DFT-calculated reaction coordinate for homolytic ${\text{H}}_2{\text{O}}_2$ cleavage, subsequent $\text{HAA}$ and rebound ligand hydroxylation by ${\left[{\text{Cu}}^{\text{I}}\left({\text{TMG}}_3\text{tren}\right)\right]}^{+}$. Optimized structures and singlet energies are shown for each species. Thermodynamics are calculated at −70 °C.

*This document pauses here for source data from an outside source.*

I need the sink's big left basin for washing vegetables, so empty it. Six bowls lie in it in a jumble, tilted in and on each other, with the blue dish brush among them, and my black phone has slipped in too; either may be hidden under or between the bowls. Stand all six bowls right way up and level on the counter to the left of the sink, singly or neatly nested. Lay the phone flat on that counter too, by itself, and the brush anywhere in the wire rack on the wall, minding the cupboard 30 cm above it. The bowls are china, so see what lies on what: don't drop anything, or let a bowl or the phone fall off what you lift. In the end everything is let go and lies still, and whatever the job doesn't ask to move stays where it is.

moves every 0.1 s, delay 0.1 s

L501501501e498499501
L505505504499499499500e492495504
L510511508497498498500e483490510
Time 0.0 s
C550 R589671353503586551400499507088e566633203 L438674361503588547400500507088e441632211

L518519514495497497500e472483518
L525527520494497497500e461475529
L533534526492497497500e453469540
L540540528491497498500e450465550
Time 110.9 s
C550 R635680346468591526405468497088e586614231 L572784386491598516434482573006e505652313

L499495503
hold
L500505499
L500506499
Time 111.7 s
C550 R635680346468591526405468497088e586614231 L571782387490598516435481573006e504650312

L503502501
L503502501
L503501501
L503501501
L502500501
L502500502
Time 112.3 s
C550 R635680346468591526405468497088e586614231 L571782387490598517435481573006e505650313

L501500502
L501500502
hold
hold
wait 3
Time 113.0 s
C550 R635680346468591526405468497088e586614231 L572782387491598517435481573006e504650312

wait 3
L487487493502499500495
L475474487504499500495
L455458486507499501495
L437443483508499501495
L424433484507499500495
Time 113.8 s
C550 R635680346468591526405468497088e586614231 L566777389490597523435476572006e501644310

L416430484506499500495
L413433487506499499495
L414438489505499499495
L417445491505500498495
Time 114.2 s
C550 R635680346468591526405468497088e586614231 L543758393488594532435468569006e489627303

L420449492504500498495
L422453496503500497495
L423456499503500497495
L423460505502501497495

Scheme 2 and the upper part of Scheme 5 represent a first round of a peroxygenase catalytic cycle, as $\text{Cu}(\text{I})$ is regenerated and can accept a new substrate (here, a new unhydroxylated ligand). However, when excess ${\text{H}}_2{\text{O}}_2$ is present (Scheme 5, bottom), ${\left[{\text{Cu}}^{\text{I}}\left({\text{TMG}}_3\text{tren-OH}\right)\right]}^{+}$ is oxidized by hydrogen peroxide to a cupric form, subsequently leading to ${\text{TMG}}_3\text{tren-OH}$ deprotonation and formation of alkoxide ${\left[{\text{Cu}}^{\text{II}}\left({\text{TMG}}_3{\text{trenO}}^{-}\right)\right]}^{+}(\mathbf{2})$. $N$-Dealkylation can otherwise occur (vide supra), producing formaldehyde plus a ${\text{Cu}}^{\text{II}}\left({\text{TMG}}_3\text{tren-}\left({\text{CH}}_3\right)\text{N}-\text{H}\right)$ species, as we observe experimentally.

CONCLUSIONS

In this study, we have provided considerable new insights into site-specific Fenton-type peroxygenase chemistry, quite likely relevant to LPMOs³⁹ and perhaps also to copper-dependent $p$-methane monooxygenases ($p\text{MMOs}$).^24,40 Using a synthetic analog ${\left[{\text{Cu}}^{\text{I}}\left({\text{TMG}}_3\text{tren}\right)\right]}^{+}(\mathbf{1})$, ${\text{Cu}}^{\text{I}}/{\text{H}}_2{\text{O}}_2$ reactions occur. Our experimental results indicate that this leads to a cupric-hydroxide plus hydroxyl radical as suggested in the study on a LPMO by Solomon and co-workers;¹⁰ⁱ subsequent $N$-methyl group hydroxylation occurs leaving behind ${\text{Cu}}^{\text{I}}$. The generation of a $\cdot \text{OH}$ intermediate (or possibly a ${\text{Cu}}^{\text{III}}{(\text{OH})}_2$ or ${\text{Cu}}^{\text{II}}-\text{O}\cdot$ species) was demonstrated via capture or quenching with radical scavengers or external substrates. The proposed reaction mechanism is further determined to be thermodynamically and kinetically feasible by DFT reaction coordinate calculations. The overall reaction, ${\left[{\text{Cu}}^{\text{I}}\left({\text{TMG}}_3\text{tren}\right)\right]}^{+}+{\text{H}}_2{\text{O}}_2\to {\left[{\text{Cu}}^{\text{I}}\left({\text{TMG}}_3\text{tren-OH}\right)\right]}^{+}$ $\left(+{\text{H}}_2\text{O}\right)$, is consistent with LPMO peroxygenase catalytic behavior. This study provides a fresh perspective on Fenton-like copper chemistry and previously proposed mechanisms and nature of key intermediates in peroxygenase reactivity, including LPMOs.